Model not re-producible with pretrained embeddings and freeze=False

ironv · October 13, 2019, 4:55pm

FWIW, here’s how I could work around the above issue based on information posted in this group.
[link1] [link2]. I implemented three variants of using pre-trained embeddings and the models are reproducible.

read pre-trained embeddings and FREEZE

embed = nn.Embedding(num_embeddings, embedding_dim, padding_idx=0)

#embed_init is a numpy array with the embeddings
embedpt = torch.from_numpy(embed_init).float().to(device)
#ind_init is a numpy array with indices of words for which embedding are available
indpt = torch.from_numpy(ind_init).long().to(device)

#after model object has been instantiated
assert model.embed.weight.shape == embedpt.shape
model.embed.weight.data.copy_(embedpt)
model.embed.weight.requires_grad = False

use PT embeddings to initialize (may be better than initializing with random values)

(same as 1) except model.embed.weight.requires_grad = True

freeze embeddings if available, train embeddings which are not available eg. vocab has 1000 words of which you have embeddings for 700 of them which you would like to freeze, but train the other 300.

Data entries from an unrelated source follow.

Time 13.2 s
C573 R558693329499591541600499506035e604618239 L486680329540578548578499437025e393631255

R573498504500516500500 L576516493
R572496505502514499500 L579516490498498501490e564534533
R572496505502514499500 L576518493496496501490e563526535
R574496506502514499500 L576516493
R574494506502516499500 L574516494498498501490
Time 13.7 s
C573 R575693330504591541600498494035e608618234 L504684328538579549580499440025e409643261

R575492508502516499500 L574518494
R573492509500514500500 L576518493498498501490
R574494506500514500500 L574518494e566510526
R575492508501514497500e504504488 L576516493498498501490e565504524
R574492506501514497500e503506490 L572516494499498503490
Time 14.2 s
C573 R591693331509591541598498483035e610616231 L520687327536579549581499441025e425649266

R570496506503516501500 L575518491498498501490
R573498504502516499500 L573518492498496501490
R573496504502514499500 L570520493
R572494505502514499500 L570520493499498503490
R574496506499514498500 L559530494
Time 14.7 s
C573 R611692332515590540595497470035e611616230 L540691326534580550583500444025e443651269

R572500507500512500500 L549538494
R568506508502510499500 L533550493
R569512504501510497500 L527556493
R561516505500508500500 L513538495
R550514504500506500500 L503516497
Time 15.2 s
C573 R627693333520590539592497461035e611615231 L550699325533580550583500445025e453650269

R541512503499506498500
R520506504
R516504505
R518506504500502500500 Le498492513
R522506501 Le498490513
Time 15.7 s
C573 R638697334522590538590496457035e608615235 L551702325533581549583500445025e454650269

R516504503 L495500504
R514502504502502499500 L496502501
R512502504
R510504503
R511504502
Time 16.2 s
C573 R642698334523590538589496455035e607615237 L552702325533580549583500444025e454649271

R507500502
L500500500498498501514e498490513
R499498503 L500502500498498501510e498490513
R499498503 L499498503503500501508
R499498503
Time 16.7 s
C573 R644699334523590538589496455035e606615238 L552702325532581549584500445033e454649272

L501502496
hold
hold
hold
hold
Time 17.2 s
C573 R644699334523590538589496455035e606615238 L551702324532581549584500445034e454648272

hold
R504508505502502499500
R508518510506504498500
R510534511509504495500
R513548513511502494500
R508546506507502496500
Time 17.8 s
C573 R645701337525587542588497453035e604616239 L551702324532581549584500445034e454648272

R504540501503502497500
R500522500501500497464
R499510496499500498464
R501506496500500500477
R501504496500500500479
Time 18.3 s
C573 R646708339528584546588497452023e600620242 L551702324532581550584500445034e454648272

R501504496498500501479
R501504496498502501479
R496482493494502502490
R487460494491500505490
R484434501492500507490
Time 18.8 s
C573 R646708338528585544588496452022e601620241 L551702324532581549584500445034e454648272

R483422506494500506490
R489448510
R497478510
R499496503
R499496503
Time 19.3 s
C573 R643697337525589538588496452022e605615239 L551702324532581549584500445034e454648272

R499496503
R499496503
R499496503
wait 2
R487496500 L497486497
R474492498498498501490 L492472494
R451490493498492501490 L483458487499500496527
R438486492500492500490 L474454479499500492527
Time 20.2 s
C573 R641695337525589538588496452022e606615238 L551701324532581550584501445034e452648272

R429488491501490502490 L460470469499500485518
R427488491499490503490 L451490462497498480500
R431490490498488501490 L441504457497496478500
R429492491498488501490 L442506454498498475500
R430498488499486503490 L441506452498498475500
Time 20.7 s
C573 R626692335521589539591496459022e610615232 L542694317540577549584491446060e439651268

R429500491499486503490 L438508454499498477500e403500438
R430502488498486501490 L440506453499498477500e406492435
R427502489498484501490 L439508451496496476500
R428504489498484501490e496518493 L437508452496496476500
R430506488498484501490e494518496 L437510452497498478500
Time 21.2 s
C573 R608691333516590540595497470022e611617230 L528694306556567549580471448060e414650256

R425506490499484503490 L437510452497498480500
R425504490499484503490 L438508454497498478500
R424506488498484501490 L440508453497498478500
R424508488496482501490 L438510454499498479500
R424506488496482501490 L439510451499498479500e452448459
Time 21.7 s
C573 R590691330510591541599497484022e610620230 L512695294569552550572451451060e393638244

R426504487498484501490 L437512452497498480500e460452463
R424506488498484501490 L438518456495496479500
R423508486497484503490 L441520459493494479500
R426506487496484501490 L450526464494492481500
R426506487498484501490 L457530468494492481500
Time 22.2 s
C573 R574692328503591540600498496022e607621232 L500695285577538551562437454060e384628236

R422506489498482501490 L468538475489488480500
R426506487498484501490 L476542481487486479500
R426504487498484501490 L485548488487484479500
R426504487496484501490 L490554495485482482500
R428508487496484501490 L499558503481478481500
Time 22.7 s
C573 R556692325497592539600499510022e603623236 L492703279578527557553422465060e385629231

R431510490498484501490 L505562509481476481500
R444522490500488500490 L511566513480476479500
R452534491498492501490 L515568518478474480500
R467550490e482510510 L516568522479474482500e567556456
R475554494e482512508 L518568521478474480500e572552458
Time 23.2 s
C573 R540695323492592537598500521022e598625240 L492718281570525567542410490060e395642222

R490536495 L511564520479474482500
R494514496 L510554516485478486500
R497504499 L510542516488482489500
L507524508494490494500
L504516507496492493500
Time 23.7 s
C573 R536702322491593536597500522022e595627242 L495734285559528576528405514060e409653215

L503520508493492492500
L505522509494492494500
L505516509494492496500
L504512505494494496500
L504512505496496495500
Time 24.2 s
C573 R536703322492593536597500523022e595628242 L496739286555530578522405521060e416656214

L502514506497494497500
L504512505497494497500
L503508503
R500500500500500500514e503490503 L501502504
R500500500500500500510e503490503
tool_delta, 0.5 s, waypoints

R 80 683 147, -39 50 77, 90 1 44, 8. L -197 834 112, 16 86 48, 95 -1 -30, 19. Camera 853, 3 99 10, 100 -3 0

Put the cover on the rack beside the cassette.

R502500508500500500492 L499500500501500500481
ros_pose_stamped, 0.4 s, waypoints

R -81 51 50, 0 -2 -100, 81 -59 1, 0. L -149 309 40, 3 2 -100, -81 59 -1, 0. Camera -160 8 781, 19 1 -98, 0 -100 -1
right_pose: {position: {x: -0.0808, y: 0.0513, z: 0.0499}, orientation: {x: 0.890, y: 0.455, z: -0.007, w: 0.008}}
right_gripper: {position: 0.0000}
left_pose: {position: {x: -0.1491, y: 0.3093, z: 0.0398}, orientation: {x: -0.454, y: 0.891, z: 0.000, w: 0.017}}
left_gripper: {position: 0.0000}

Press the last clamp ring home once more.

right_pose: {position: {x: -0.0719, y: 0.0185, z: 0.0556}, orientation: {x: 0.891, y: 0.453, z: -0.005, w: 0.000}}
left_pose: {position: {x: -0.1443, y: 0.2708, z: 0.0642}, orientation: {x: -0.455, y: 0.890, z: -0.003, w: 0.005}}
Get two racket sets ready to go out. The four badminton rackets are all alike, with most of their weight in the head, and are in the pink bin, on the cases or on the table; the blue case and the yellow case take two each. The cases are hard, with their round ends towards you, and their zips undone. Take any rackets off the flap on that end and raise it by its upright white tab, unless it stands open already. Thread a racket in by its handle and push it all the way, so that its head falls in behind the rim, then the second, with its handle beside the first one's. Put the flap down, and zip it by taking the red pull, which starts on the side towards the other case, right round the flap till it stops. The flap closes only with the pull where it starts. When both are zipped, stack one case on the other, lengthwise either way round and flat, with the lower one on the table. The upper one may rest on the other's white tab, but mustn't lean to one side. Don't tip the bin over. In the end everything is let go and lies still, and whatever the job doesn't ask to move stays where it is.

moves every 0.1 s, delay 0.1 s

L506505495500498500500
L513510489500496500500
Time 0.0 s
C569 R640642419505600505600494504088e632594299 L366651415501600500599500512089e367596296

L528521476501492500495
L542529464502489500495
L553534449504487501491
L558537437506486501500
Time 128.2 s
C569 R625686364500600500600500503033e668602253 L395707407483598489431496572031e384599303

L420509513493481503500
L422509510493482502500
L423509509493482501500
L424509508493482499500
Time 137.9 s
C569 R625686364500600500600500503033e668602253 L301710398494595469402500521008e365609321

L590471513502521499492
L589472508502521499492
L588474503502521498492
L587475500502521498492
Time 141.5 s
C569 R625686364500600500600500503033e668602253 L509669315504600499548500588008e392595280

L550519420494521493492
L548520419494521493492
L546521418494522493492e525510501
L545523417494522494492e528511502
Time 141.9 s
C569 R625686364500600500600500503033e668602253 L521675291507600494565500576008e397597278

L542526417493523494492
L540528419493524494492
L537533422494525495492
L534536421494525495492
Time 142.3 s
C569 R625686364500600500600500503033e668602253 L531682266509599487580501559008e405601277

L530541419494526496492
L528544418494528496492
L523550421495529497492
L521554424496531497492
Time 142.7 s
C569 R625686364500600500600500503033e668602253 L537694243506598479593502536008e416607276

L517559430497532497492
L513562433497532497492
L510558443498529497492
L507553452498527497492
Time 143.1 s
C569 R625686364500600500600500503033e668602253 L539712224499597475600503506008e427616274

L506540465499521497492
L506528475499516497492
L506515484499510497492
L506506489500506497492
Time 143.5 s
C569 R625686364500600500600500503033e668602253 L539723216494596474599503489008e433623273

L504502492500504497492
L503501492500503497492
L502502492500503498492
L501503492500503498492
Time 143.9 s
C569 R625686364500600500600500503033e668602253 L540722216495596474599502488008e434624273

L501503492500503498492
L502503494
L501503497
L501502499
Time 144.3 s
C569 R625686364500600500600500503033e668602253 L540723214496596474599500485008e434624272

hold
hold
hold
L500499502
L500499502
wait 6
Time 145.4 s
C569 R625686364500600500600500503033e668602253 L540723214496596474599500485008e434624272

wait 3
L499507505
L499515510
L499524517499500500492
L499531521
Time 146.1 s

(same as 2) additionally in the training loop

optimizer.zero_grad()
loss.backward()
model.embed.weight.grad[indpt] = 0  <=======
optimizer.step()

My code is set up to do an extended grid search on multiple gpus including a patience parameter (#epochs with no improvement in monitored quality after which training will be stopped). The best parameter set including number of epochs is saved. When the final model is run patience is turned off. The final model now re-traces the steps of the selected grid search run, which was not happening when with the function calls in the first post.